Coloring the bricks in breakout

Question

I used the following formula to create the colors for the different rows in breakout. But I find myself repeating the if function 5 times to get 5 different colors. I was wondering if there is a more efficient way to do this without using so many if functions?

    for (int j = 0; j < COLS; j++)
    {
        brick = newGRect(6 + (brickwd + brickspc) * j, 40 + (brickht + brickspc) * i, brickwd, brickht);
        setFilled(brick, true);
        add(window, brick);
        if (i == 0)
        {
            setColor(brick, "black");
        }
        else if (i == 1)
        {
            setColor(brick, "red");
        }
        else if (i ==2)
        {
            setColor(brick, "orange");
        }
        else if (i == 3)
        {
            setColor(brick, "green");
        }
        else
        {
            setColor(brick, "blue");
        }   
    }

Answer 1

Yes. Usually there's a better approach to do something specially when you find yourself repeating code or checking every possible case manually to do something different in each situation.

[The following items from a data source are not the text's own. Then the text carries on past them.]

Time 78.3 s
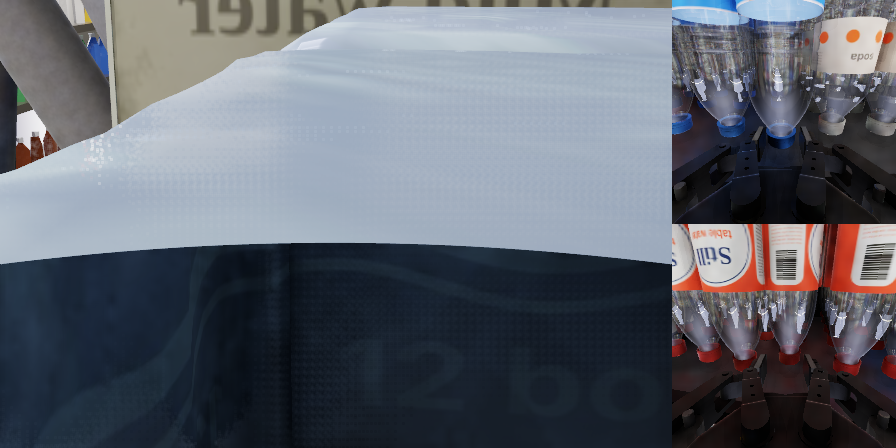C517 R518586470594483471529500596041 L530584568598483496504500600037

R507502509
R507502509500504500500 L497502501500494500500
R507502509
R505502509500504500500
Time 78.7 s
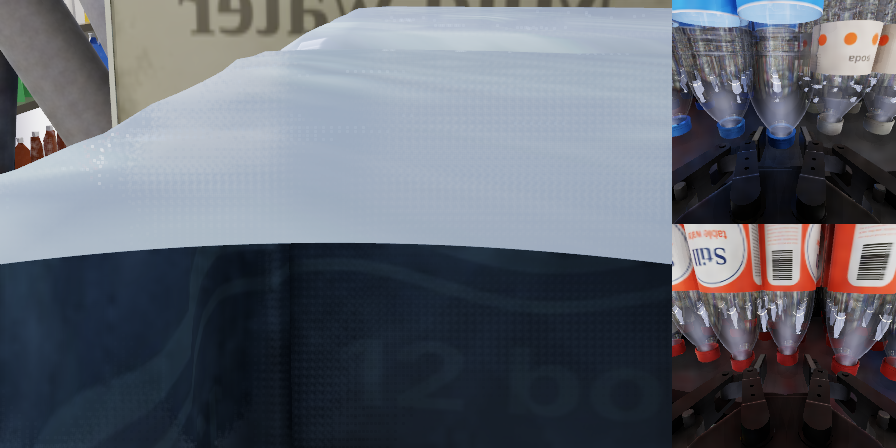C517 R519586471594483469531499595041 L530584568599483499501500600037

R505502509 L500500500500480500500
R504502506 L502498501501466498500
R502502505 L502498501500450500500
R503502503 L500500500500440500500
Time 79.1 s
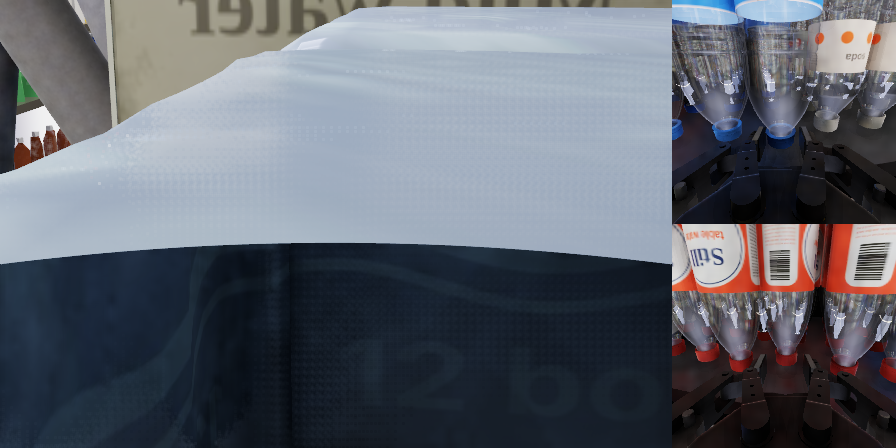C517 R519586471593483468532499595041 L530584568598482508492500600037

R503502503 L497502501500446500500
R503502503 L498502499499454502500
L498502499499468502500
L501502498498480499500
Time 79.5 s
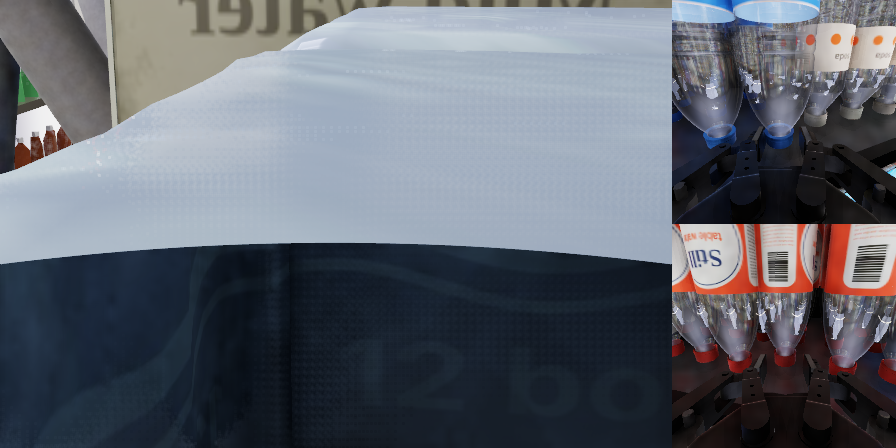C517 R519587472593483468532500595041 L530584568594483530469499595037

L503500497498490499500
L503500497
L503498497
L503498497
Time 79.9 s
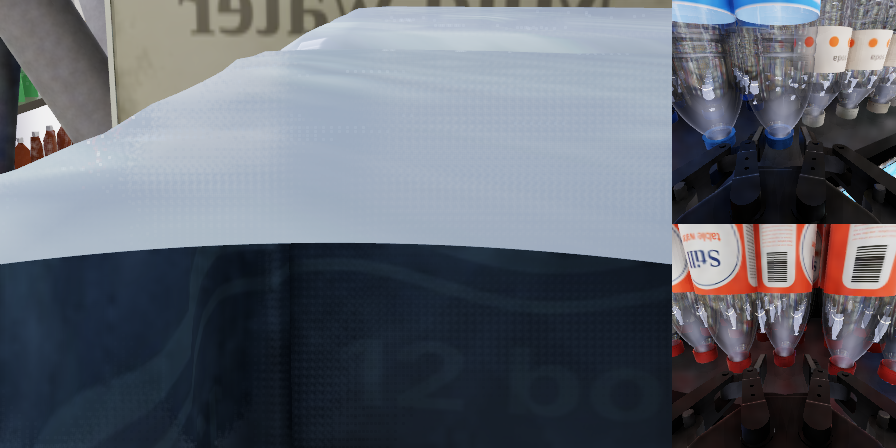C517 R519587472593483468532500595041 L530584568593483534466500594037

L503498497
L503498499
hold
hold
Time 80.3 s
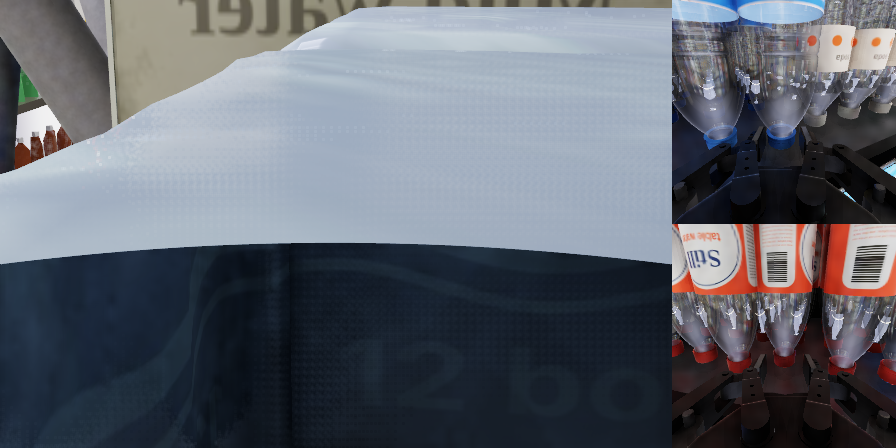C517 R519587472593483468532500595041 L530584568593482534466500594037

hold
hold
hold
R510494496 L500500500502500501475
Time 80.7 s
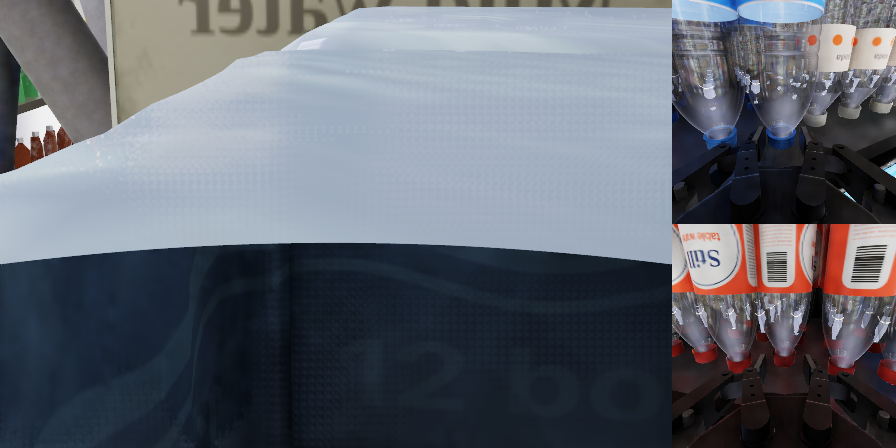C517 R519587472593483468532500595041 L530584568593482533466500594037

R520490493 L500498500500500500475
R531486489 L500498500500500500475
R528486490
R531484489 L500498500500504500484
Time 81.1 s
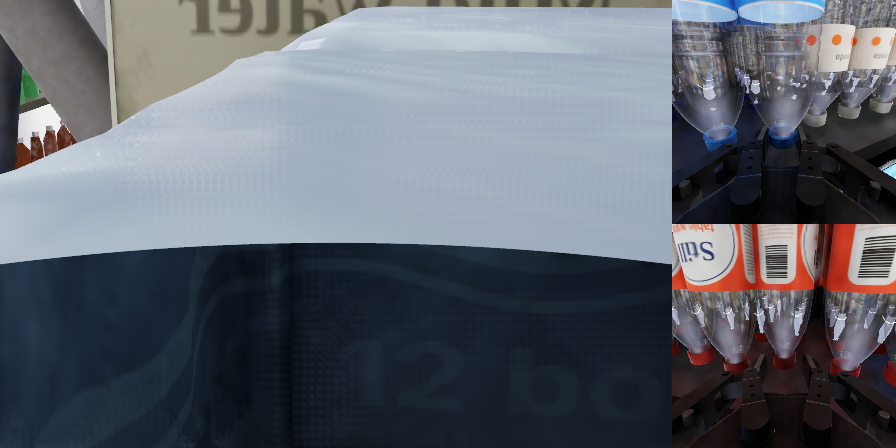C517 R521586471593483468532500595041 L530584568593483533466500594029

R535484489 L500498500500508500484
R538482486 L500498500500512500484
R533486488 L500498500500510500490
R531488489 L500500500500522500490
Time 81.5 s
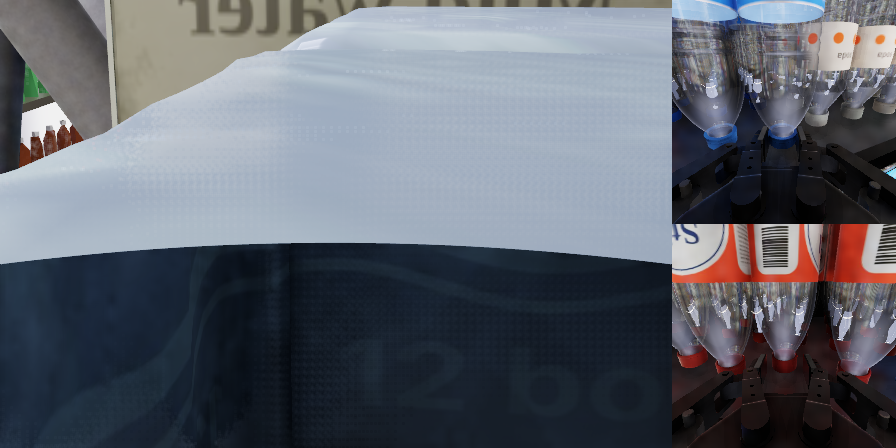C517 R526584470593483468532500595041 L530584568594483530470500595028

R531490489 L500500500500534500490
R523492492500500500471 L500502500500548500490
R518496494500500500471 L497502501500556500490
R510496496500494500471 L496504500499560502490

I prefer the idea of storing all the color names I want in an array of strings, specify the size of that array and maybe hard-code it (you can calculate it either) and sense the changing the color of a brick mainly depends on i, I would do something like

setColor(myColors[i % arrayLength], brick);

where myColors is the array of strings that contains the color names, arrayLength is the length of the array (and I'm taking the remainder of dividing i by this length to ensure that my index is always valid) and brick is the brick that you're setting its color.

Answer 2

Definitely, your if series must be improved.

I did it similarly to the @Kareem's approach. I also made an array of colours with the length of the number of rows. Then in the same loop where the brick rows instantiated, I add colour feature to each brick.

Answer 3

This is just a thought, because I feel the answers so far have been somewhat more difficult than my solution. They are probably cleaner but I was thinking along simple lines...

Thanks though to Kareem, I figured this out because you mentioned break.

I used switch/case, similar to your ifs but cleaner looking, no arrays. Mine didn't work either. But I saw an example online for cases and after each case it used break. I just added a break to each case....

    switch(i) //this instantiates but the coloring doesnt work. need a new set of rectangles for each line to set each individual color.
    {
        case 0: setColor(brick, "RED");
            break;
        case 1: setColor(brick, "ORANGE");
            break;
        case 2: setColor(brick, "YELLOW");
            break;
        case 3: setColor(brick, "GREEN");
            break;
        case 4: setColor(brick, "BLUE");
            break;

When I didn't add the breaks, ALL the bricks were the LAST color. The break kept each case from changing all the bricks' colors each time.

Not as fancy as an array but I guess the point is, breaks were needed to get this to instantiate like the CS50 example.